Pillars of Success

The Office of Residence Life has five core functions: (1) to provide safe and healthy homes, (2) to assist in increasing persistence and retention, (3) to promote inclusive and diverse communities, (4) to extend the learning environment beyond the classroom, and (5) to ease students' transition to adulthood.

Foundations of the Pillars of Success

The development and implementation of the Pillars of Success is guided by many philosophical foundations. The foundations include but are not limited to:

  • Miami University Strategic Goals
  • The goals of the Miami Plan for Liberal Education
  • Student Development Theory
  • Office of Residence Life Mission
  • Office of Residence Life Departmental Values
  • Professional Standards and Ethics statements from professional organizations
  • University Mission Statement ("The Engaged University")

Pillars of Success

Pillar 1: Create safe and healthy communities

With all that we would like to accomplish in the residence halls and apartments, we can not lose focus on the fact that they serve first and foremost as a student’s home. Students’ living spaces play an important role in their ability to be successful in their academic endeavors. Students who are living in an environment where their basic needs are not being met, where they have security concerns, or where the environment is noisy or dirty, are likely to be distracted and not assisted by the environment, which can serve as a barrier to their overall academic success.

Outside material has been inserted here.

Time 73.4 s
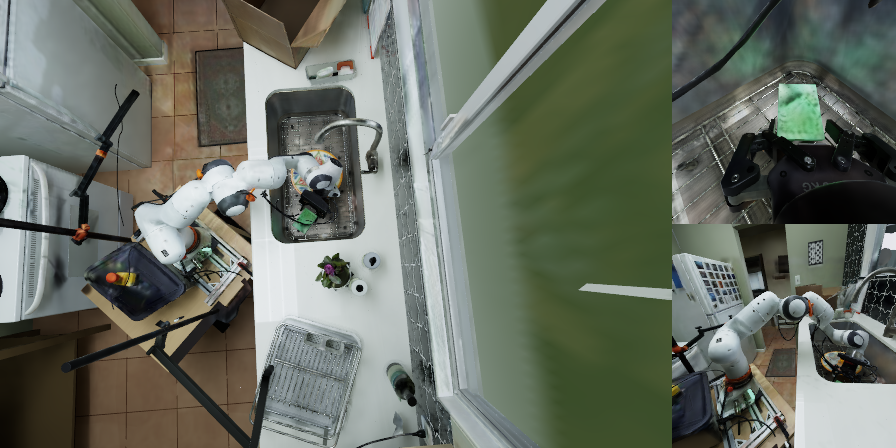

Pillar 2: Support persistence and retention

The goal of attending college is to gain knowledge, complete course requirements, and graduate with at least one academic credential. Residence Life provides a housing experience which enables students to focus on their pursuit of an academic degree. In addition to providing a space simply to sleep and store items, Residence Life facilitates personal and community development aimed at creating a sense of connection and belonging among the student body.

Pillar 3: Develop diverse and inclusive environments

Many of our students are coming from communities that are homogenous and where they are in the majority population. The homogeneity of the community could be connected to race, ethnicity, religion, ability, political ideology or socio-economic status. Living on campus provides students with one of the few times in their lives that they will be surrounded by others who are approximately the same age and trying to accomplish approximately the same goals. Through both formal and informal experiences, Residence Life has the opportunity to assist students in engaging in conversations and interactions that foster a greater understanding of the world around them.

Pillar 4: Extend the learning environment

Being a student on a residential college campus offers an opportunity for exposure to world renowned scholars, access to live theater, and a meaningful connection with researchers and teachers from a variety of different disciplines. Merely existing on a campus where the aforementioned opportunities exists does not fully capitalize on an integrated living and learning community. Through partnership and innovative collaboration between academic affairs and student affairs, residential communities can be places where students extend their experiences within their classroom to their homes through the experience of specialized academic support, unique access to faculty, as well as living with other students who share common interests or are enrolled in similar courses.

Pillar 5: Facilitate the transition to adulthood

We have the good fortune of becoming a part of students’ lives when they are still formulating who they are and who they want to be. We recognize that though most students are legally adults, they are at the beginning of the stages of adulthood and benefit from instruction and insight from older and more experienced adults. Additionally, we acknowledge that with adulthood comes responsibilities and expectations related to occupational achievement, healthy relationship development, making socially responsible and safe decisions, and managing resources wisely. Through the residential context of campus, Residence Life is uniquely situated to assist students in their transition to adulthood and off campus living.

Strategies for Engagement

We implement the Pillars of Success using what we call strategies. Almost everything we do in the Office of Residence Life is a strategy. Some strategies are led by Resident Assistants, while others are coordinated by Graduate Assistants and full-time staff members.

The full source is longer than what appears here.